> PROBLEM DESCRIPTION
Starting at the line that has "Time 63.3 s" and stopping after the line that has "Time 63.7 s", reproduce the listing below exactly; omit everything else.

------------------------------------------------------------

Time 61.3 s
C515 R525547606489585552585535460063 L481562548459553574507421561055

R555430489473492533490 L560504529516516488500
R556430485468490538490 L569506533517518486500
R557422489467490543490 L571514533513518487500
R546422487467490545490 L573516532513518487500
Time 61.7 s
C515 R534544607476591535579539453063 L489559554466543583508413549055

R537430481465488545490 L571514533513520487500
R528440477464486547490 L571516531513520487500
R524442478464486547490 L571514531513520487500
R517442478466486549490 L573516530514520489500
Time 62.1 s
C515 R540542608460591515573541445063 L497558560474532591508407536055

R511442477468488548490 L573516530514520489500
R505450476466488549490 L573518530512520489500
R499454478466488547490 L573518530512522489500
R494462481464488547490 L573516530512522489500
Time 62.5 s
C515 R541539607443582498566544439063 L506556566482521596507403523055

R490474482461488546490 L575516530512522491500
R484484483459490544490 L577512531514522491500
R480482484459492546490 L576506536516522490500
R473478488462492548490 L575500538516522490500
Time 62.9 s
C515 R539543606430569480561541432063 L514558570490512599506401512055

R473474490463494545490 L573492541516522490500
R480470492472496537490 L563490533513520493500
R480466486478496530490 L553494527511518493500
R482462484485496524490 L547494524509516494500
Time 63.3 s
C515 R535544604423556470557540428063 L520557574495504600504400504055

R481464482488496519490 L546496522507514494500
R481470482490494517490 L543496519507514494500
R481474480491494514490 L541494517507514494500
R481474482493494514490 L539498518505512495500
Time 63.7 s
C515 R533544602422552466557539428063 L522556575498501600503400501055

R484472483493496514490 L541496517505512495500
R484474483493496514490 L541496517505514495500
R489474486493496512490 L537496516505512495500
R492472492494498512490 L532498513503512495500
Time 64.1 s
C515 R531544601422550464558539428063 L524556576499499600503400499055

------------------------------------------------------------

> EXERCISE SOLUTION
Time 63.3 s
C515 R535544604423556470557540428063 L520557574495504600504400504055

R481464482488496519490 L546496522507514494500
R481470482490494517490 L543496519507514494500
R481474480491494514490 L541494517507514494500
R481474482493494514490 L539498518505512495500
Time 63.7 s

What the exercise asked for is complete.